From my personal experience the feelings of frustration with adults when I was a child are still vivid. I could not understand why the adults thought me incapable of learning certain subjects when I was questioning them about those concepts and thus must be interested and capable - how can you ask the question if you are not capable?


Beyond Counting

In a typical preschool class, children do very little math. They may practice counting, and occasionally look at books about numbers, but that is about it. Many classes devote mere minutes a day to math instruction or no time at all, recent studies have found — far less than most children can handle, and not nearly enough to prepare those who, deprived of math-related games at home, quickly fall behind in kindergarten.

“Once that happens, it can be very hard to catch up,” said Julie Sarama, a researcher in the graduate school of education at the University at Buffalo who, with her colleague and husband, Doug Clements, a professor in the same department, developed a program called Building Blocks to enrich early math education.

“They decide they’re no good at math — ‘I’m not a math person,’ they say — and pretty soon the school agrees, the parents agree,” Dr. Clements said.

“Everyone agrees.”

If a child's parents are not educated a situation arises where the child will get behind and probably never catch up. Thus ignorance perpetuates ignorance.

That brings up the question of societies responsibility to children and where to draw the line. What do we do in our own country? What is our responsibility to the world?

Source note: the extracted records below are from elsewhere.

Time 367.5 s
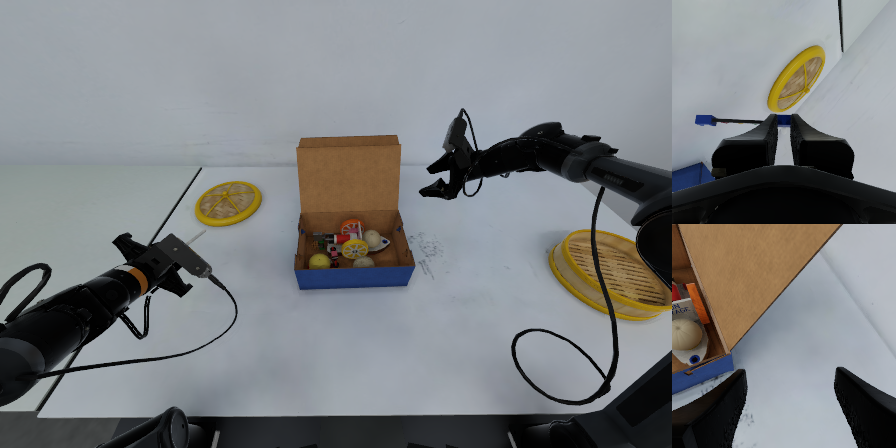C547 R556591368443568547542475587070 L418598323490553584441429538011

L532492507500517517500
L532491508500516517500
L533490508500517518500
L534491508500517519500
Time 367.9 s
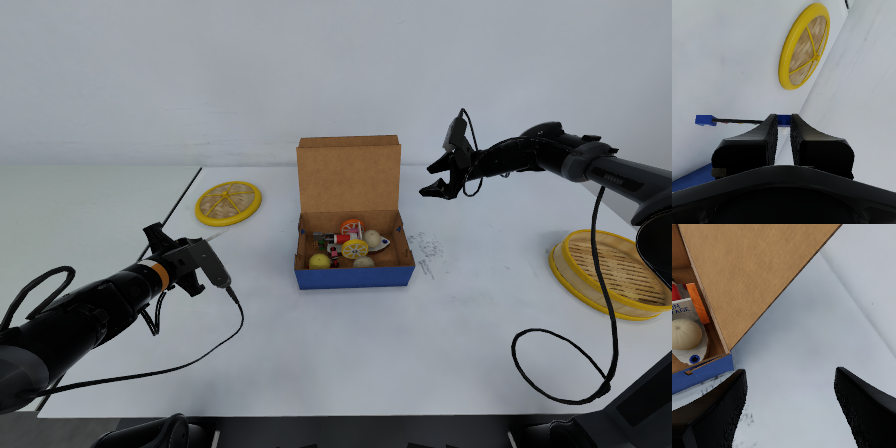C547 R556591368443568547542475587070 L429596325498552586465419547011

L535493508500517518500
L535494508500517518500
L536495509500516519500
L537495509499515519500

We see the results of ignorance and minds that never developed and thus very easily corrupted and/or mislead in the news everyday. It translates to crime and terrorists and fundamentalist and closed-minded attitudes in our country and around the world.

Comments

Jeff Sr said…
Interesting piece, and it is true. Which is why teachers who teach the kids in the beginning grades need to be better trained. To expand on what this author is saying, I believe our country, our system is dropping the ball on education because we are not holding everyone to a higher standard. This no child left behind (NCLB) is in no way the answer. Instead it is contributing to the problem.

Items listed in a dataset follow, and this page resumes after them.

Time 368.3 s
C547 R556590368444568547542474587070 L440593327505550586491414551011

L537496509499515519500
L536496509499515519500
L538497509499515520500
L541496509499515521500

Also, the kids today are unmotivated and lazy. I have always blamed the parents. But this article brings up some good points about early childhood development. I don't ever get to see this in practice. I only see the end result of it as I teach high school and get the kids after they have been screwed by the system. I still put some of the blame on the parents. It seems a lot of them are too busy or lazy to pursue what is best for their kids. You did and look at the result. It paid off, and your son is doing great. On top of all of it, parents today are not parenting their kids, rather it is the kids who run the show at home, parents and schools don't want to hold the kids accountable...It is very sick!
Sojka's Call said…
I agree with you that the parents shoulder the primary responsibility and that in most cases of developmentally challenged kids the parents were either incapable completely, were too lazy or prioritized other life activities ahead of the children.

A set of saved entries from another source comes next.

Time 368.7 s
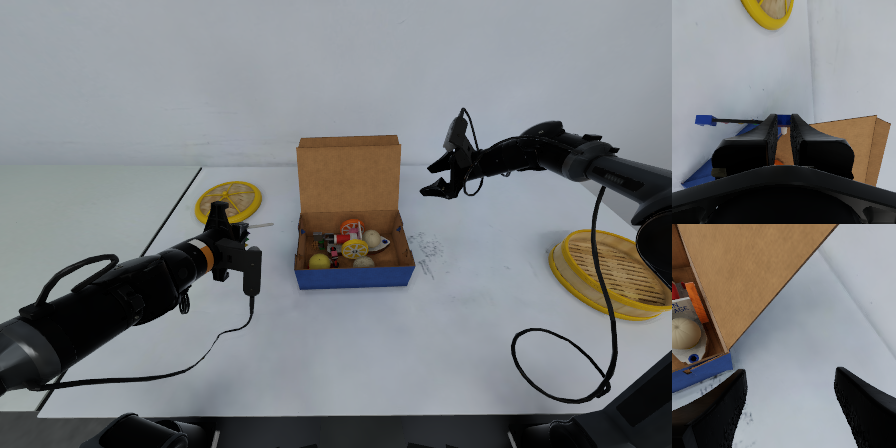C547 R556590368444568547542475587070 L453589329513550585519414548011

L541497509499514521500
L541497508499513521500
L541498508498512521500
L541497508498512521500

It makes me think that when kids are about two years before entering kindergarten that the parents should have some kind of compulsory education themselves so they learn how to support their kids properly. The compulsory education could be very flexible and, of course, if someone wanted to get around it they could, but, it would at least provide a direction for parents. For instance, you could just have to show you had read some books, attended some kind of training (on-line or live), etc and be able to converse with the kindergarten teacher intelligently about what you have done. The teacher could in turn suggest other things you could do. If done in a spirit of cooperation for the benefit of the child it could be a very powerful and enriching way for a family to start their schooling experience.